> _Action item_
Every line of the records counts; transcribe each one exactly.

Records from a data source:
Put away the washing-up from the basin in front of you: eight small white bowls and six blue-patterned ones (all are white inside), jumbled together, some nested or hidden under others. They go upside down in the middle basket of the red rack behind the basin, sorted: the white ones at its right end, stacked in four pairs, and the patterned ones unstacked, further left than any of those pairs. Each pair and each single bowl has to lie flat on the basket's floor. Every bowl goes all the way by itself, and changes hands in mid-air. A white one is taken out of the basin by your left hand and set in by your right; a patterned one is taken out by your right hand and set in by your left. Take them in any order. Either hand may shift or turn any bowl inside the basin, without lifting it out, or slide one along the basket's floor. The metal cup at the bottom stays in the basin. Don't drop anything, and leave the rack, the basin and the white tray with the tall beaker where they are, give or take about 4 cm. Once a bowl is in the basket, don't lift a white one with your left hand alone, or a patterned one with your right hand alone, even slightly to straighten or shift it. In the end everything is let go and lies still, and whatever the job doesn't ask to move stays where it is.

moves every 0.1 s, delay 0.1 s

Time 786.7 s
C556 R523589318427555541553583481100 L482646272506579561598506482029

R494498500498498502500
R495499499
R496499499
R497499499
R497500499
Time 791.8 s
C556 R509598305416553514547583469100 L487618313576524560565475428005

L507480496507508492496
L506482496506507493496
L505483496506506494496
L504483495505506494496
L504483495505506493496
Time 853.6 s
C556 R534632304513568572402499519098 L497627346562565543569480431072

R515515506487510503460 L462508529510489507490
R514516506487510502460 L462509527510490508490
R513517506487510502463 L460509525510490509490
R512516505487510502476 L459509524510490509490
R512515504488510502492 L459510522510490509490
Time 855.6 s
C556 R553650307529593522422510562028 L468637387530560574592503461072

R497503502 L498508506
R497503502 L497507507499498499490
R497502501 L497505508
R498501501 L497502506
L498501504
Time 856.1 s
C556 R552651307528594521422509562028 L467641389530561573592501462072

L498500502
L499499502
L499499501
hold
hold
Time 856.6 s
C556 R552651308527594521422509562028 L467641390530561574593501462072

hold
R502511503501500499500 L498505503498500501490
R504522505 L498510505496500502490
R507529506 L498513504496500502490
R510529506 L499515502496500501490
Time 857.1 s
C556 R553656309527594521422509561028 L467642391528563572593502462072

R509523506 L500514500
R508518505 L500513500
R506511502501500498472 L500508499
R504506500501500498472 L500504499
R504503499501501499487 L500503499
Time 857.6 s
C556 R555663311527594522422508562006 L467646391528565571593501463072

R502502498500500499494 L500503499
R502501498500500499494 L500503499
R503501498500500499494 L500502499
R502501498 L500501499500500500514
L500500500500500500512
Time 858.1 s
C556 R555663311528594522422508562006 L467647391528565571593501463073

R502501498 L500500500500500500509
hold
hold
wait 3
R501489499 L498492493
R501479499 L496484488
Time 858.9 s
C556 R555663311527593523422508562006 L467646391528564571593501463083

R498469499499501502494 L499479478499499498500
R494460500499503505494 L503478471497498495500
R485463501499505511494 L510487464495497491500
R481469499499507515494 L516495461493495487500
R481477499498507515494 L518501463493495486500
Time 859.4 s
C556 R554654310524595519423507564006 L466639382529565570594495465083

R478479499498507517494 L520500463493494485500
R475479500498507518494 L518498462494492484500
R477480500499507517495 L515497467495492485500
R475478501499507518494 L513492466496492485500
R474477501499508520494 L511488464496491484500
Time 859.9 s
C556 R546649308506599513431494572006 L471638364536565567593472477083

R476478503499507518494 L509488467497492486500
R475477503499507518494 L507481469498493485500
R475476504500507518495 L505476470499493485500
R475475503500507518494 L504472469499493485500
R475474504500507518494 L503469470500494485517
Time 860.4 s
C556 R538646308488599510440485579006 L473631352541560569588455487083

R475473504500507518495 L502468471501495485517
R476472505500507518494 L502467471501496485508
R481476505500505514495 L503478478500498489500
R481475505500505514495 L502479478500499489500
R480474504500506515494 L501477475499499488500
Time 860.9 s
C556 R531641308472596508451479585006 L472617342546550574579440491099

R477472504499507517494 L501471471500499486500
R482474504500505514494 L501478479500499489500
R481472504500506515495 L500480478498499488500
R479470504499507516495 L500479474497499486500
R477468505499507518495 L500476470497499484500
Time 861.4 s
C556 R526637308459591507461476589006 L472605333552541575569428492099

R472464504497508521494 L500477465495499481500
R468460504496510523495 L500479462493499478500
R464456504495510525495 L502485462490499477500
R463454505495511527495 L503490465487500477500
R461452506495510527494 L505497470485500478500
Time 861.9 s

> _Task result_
Put away the washing-up from the basin in front of you: eight small white bowls and six blue-patterned ones (all are white inside), jumbled together, some nested or hidden under others. They go upside down in the middle basket of the red rack behind the basin, sorted: the white ones at its right end, stacked in four pairs, and the patterned ones unstacked, further left than any of those pairs. Each pair and each single bowl has to lie flat on the basket's floor. Every bowl goes all the way by itself, and changes hands in mid-air. A white one is taken out of the basin by your left hand and set in by your right; a patterned one is taken out by your right hand and set in by your left. Take them in any order. Either hand may shift or turn any bowl inside the basin, without lifting it out, or slide one along the basket's floor. The metal cup at the bottom stays in the basin. Don't drop anything, and leave the rack, the basin and the white tray with the tall beaker where they are, give or take about 4 cm. Once a bowl is in the basket, don't lift a white one with your left hand alone, or a patterned one with your right hand alone, even slightly to straighten or shift it. In the end everything is let go and lies still, and whatever the job doesn't ask to move stays where it is.

moves every 0.1 s, delay 0.1 s

Time 786.7 s
C556 R523589318427555541553583481100 L482646272506579561598506482029

R494498500498498502500
R495499499
R496499499
R497499499
R497500499
Time 791.8 s
C556 R509598305416553514547583469100 L487618313576524560565475428005

L507480496507508492496
L506482496506507493496
L505483496506506494496
L504483495505506494496
L504483495505506493496
Time 853.6 s
C556 R534632304513568572402499519098 L497627346562565543569480431072

R515515506487510503460 L462508529510489507490
R514516506487510502460 L462509527510490508490
R513517506487510502463 L460509525510490509490
R512516505487510502476 L459509524510490509490
R512515504488510502492 L459510522510490509490
Time 855.6 s
C556 R553650307529593522422510562028 L468637387530560574592503461072

R497503502 L498508506
R497503502 L497507507499498499490
R497502501 L497505508
R498501501 L497502506
L498501504
Time 856.1 s
C556 R552651307528594521422509562028 L467641389530561573592501462072

L498500502
L499499502
L499499501
hold
hold
Time 856.6 s
C556 R552651308527594521422509562028 L467641390530561574593501462072

hold
R502511503501500499500 L498505503498500501490
R504522505 L498510505496500502490
R507529506 L498513504496500502490
R510529506 L499515502496500501490
Time 857.1 s
C556 R553656309527594521422509561028 L467642391528563572593502462072

R509523506 L500514500
R508518505 L500513500
R506511502501500498472 L500508499
R504506500501500498472 L500504499
R504503499501501499487 L500503499
Time 857.6 s
C556 R555663311527594522422508562006 L467646391528565571593501463072

R502502498500500499494 L500503499
R502501498500500499494 L500503499
R503501498500500499494 L500502499
R502501498 L500501499500500500514
L500500500500500500512
Time 858.1 s
C556 R555663311528594522422508562006 L467647391528565571593501463073

R502501498 L500500500500500500509
hold
hold
wait 3
R501489499 L498492493
R501479499 L496484488
Time 858.9 s
C556 R555663311527593523422508562006 L467646391528564571593501463083

R498469499499501502494 L499479478499499498500
R494460500499503505494 L503478471497498495500
R485463501499505511494 L510487464495497491500
R481469499499507515494 L516495461493495487500
R481477499498507515494 L518501463493495486500
Time 859.4 s
C556 R554654310524595519423507564006 L466639382529565570594495465083

R478479499498507517494 L520500463493494485500
R475479500498507518494 L518498462494492484500
R477480500499507517495 L515497467495492485500
R475478501499507518494 L513492466496492485500
R474477501499508520494 L511488464496491484500
Time 859.9 s
C556 R546649308506599513431494572006 L471638364536565567593472477083

R476478503499507518494 L509488467497492486500
R475477503499507518494 L507481469498493485500
R475476504500507518495 L505476470499493485500
R475475503500507518494 L504472469499493485500
R475474504500507518494 L503469470500494485517
Time 860.4 s
C556 R538646308488599510440485579006 L473631352541560569588455487083

R475473504500507518495 L502468471501495485517
R476472505500507518494 L502467471501496485508
R481476505500505514495 L503478478500498489500
R481475505500505514495 L502479478500499489500
R480474504500506515494 L501477475499499488500
Time 860.9 s
C556 R531641308472596508451479585006 L472617342546550574579440491099

R477472504499507517494 L501471471500499486500
R482474504500505514494 L501478479500499489500
R481472504500506515495 L500480478498499488500
R479470504499507516495 L500479474497499486500
R477468505499507518495 L500476470497499484500
Time 861.4 s
C556 R526637308459591507461476589006 L472605333552541575569428492099

R472464504497508521494 L500477465495499481500
R468460504496510523495 L500479462493499478500
R464456504495510525495 L502485462490499477500
R463454505495511527495 L503490465487500477500
R461452506495510527494 L505497470485500478500
Time 861.9 s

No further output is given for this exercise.